RDSのIAM認証でEC2インスタンスプロファイルを使用

Question

RDSインスタンスにIAM認証を設定しました.IAMを使用して15分間有効なデータベースパスワードを取得できます。これはバックアップのためのデータベースにアクセスするのはいいですが、このデータベースはWebアプリケーションをバックアップするので、現在15分後にDBに接続するためにアプリケーションが使用するパスワードが無効になり、DBにアクセスできないときにアプリケーションがクラッシュします。

しかし、RDS IAM docsにこのラインがあります：Amazon EC2の上で動作するアプリケーションのために

は、データベースにアクセスするためのEC2インスタンスプロファイルの資格情報を使用することができますので、あなたの上のデータベースのパスワードを使用する必要はありませんEC2インスタンス。

これは、EC2ではIAMの一時DBパスワードを使用する必要がないことを意味します。これは、アプリケーションがEC2上で実行されている限りDBに接続できる必要があり、 （これは私が正しくやったと思う）。しかし、15分の一時的なパスワードを使用する以外は、RDS DBに接続できるようEC2でアプリケーションを実行することはできません。
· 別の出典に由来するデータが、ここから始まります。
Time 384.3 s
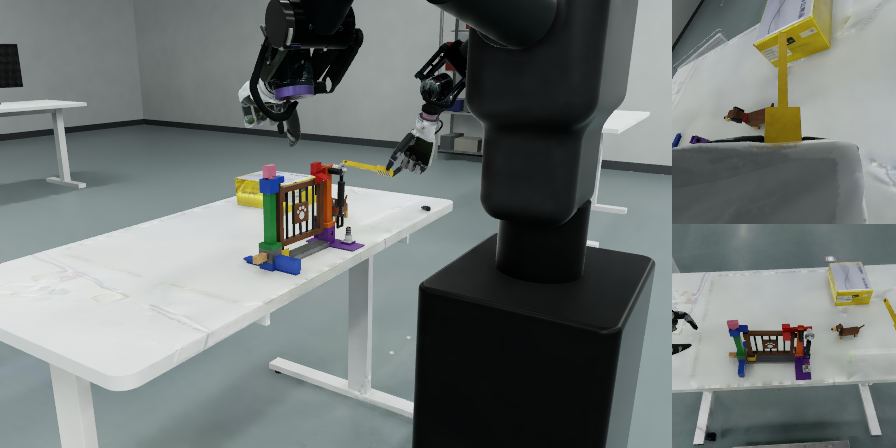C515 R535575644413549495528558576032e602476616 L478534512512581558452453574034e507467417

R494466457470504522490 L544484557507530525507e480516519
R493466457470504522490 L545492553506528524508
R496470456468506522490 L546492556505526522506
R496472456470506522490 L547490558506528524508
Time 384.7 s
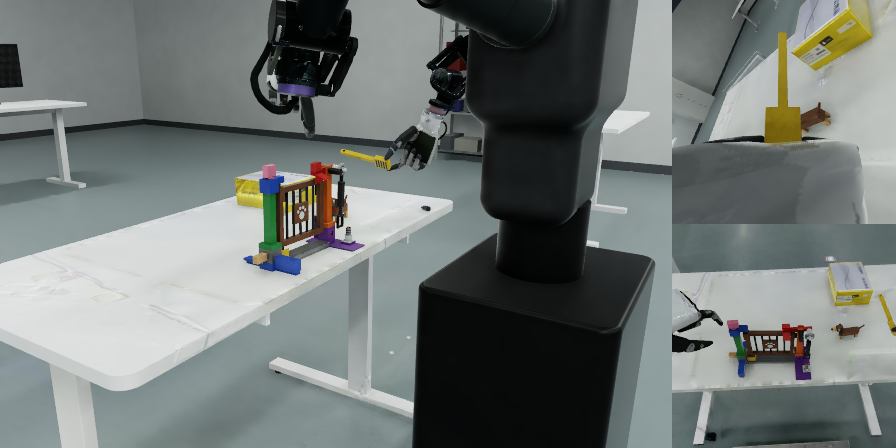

パスワードなしの通常のMySQL接続で接続しようとすると、私は許可が拒否されます。 EC2インスタンスプロファイルを使用してRDSに接続するために特別な作業が必要なのでしょうか、15分の一時パスワードを使用しないとできないのですか？

Answer 1

リンクしたドキュメント（http://docs.aws.amazon.com/AmazonRDS/latest/UserGuide/UsingWithRDS.IAMDBAuth.html）によると、次の手順を（「IAMデータベース認証を使用してDBインスタンスまたはDBクラスタへの認証」の下を参照）を実行する必要があります。

1. AWS SDKを使用しますJavaまたはAWS CLIがIAMユーザーまたはロールを識別するために使用できる認証トークンを取得するようにします。認証トークンを取得する方法については、「認証トークンの取得」を参照してください。
2. IAMユーザーまたはロールをデータベースユーザーアカウント、認証トークンをパスワードとして指定して、SSL接続を使用してデータベースに接続します。詳細については、「IAMデータベース認証を使用したDBインスタンスまたはDBクラスタへの接続」を参照してください。

つまり、開こうとする接続ごとに、AWS SDKを使用して有効なトークンを取得する必要があります。ここでは、RDS権限を持つ正しいインスタンスプロファイルを使用する必要があります。また、AWSのドキュメントページのコード例を参照してください。

しかし、これは、接続を開く前に常に有効なトークンを取得するためにはかなりの労力が必要だと思います。既製の接続プールを使用するのが難しくなります。おそらく一度オープンすると、トークンの期限が切れた後も接続は開いたままになりますが、後でさらに多くの接続を開く必要がある場合は処理する必要があります。

私はこのケースでIAMを使用すると、アプリケーションの通常のユーザー/パスワードのアクセスに固執しますが、あまりにも多くの労力がかかるようです。

Answer 2

Amazon EC2で動作するアプリケーションの場合、EC2インスタンスプロファイルの認証情報を使用してデータベースにアクセスできるため、EC2インスタンスでデータベースパスワードを使用する必要はありません。

あなたはこれが何を意味しているのかを誤解しています。つまり、という静的なパスワードを使用したり、インスタンスに格納したりする必要はありません。

考えられるのは、データベースに接続するたびに新しい認証トークンを生成するということです。トークンは、インスタンス・ロール信任状を使用して、インスタンス上で生成されます。これは15分間の認証にのみ使用できますが、接続すると15分後にデータベース接続が失われることはありません。あなたはつながったままです。

アプリケーションがデータベース接続を再利用しない場合、おそらく設計上の欠陥があります。